“10. He may and ought to remove all false worships, and endure no corrupt preaching, or writing, or meetings for that end, or administrating of corrupted sacraments, or any ordinance other than what is allowed; for, Josiah did cause the people stand to the Covenant that was made, and having removed all idolatrous worship, he made Israel to serve the Lord, that is, he made them abandon corrupt worship, and wait on pure ordinances, as keeping of the sabbaths, offering of sacrifices, etc. and that according to the manner prescribed by the Lord.
“Neither was it a wronging of their liberty, to do so, because:
1. It was the preservation of their liberty, to keep them from the abominable bondage of these evils.
2. It was their duty to abstain from these, and to follow the ordinances purely, and the magistrate may well put people to that.
3. It is one thing by force to keep folks from dishonouring God in a corrupt religion, (as Josiah did) another to force them to a religion; the one belongs to the ordering of the outward man, the other to the inward.
4. He might order them to keep the ordinances, and in going about them to keep the rule, because that is but a constraining of them to the means whereby religion works, and a making them, as it were, to give God a hearing, leaving their yielding and consenting to Him, when they have heard Him, to their own wills, which cannot be forced; yet it is reason that when God comes by His ordinances to treat with a people, that a magistrate should so far respect His glory and their good as to interpose His authority to make them hear.

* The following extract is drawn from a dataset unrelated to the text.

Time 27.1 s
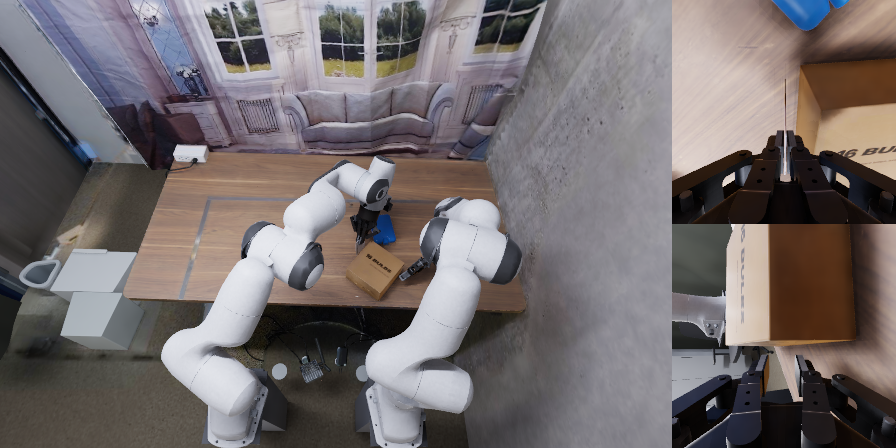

5. Also, there is a difference between the constraining of a circumcised or baptized people, to worship God in the purity of ordinances, as they have been engaged thereto, which was Josiah’s practice, and the constraining of a people to engage and be baptized, which were not formerly engaged; because, actual members of a Church have not even that liberty as others have, to abandon ordinances: and this puts them to no new engagement in religion, but presses them to continue under former engagements, and accordingly to perform: Hence we see, that both in the Old and New Testament, Church-members have been put to many things, and restrained from many things, which had not been pertinent in the case of others. See, 2 Chron. 15:13.”